Sur la route, notre équipe croisera ainsi des hommes, des femmes et des enfants en transhumance vers de lointains points d’eau. Sur le bord, d’autres cadavres de bêtes, dont des chameaux, pourtant les plus résistants. Dans certaines poches du nord du Kenya et de la Somalie, 90 % du bétail a succombé.

J4 – 20 litres d’eau par semaine pour une famille

femme enfant kenya

À 50 km de là, une oasis nous fait oublier la sécheresse pour un temps. SOLIDARITES INTERNATIONAL y a agrandi le système d’irrigation. Une centaine de familles peuvent ainsi cultiver un hectare chacun. Toute une communauté en profite. Pour l’instant, elle se contente de fourrage pour les bêtes, mais notre équipe a bien l’attention de leur faire diversifier leurs cultures.

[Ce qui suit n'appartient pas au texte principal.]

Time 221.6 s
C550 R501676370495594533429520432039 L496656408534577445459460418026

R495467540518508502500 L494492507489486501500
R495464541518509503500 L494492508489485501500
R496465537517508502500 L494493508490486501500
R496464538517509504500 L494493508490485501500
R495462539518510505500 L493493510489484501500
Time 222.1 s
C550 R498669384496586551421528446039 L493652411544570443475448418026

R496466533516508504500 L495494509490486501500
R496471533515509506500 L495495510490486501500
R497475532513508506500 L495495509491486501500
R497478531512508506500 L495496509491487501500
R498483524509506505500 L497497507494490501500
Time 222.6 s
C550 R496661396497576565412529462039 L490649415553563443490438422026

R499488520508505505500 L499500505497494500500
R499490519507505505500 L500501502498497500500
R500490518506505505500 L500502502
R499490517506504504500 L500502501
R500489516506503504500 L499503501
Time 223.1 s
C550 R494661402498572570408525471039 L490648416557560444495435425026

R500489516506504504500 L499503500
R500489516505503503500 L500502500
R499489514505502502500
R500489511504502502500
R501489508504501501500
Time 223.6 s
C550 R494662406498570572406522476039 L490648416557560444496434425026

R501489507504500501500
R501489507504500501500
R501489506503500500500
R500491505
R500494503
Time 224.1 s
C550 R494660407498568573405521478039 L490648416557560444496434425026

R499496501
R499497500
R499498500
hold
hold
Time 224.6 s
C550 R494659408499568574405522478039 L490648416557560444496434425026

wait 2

Dans le village d’El Hadi, à deux heures de pistes, c’est une autre histoire.

« Nous souffrons du manque d’eau. Ici, une famille vit avec 20 l d’eau par semaine, explique John, 3 enfants. Ce n’est pas assez pour boire et pour cuisiner. Nous mangeons du maïs, mais bien souvent il ne nous reste pas assez d’eau pour le cuisiner. Si nous ne sommes pas livrés à nouveau, nous devrons nous aussi abandonner nos maisons et partir en Ethiopie, à 35 km d’ici, où sont les points d’eau les plus proches. »

Sur la route de notre base de North Horr, une femme nous arrête. Epuisée, elle demande de l’eau pour son fils resté sous l’arbre. Il lui reste encore quelques km à parcourir pour aller faire boire son maigre bétail.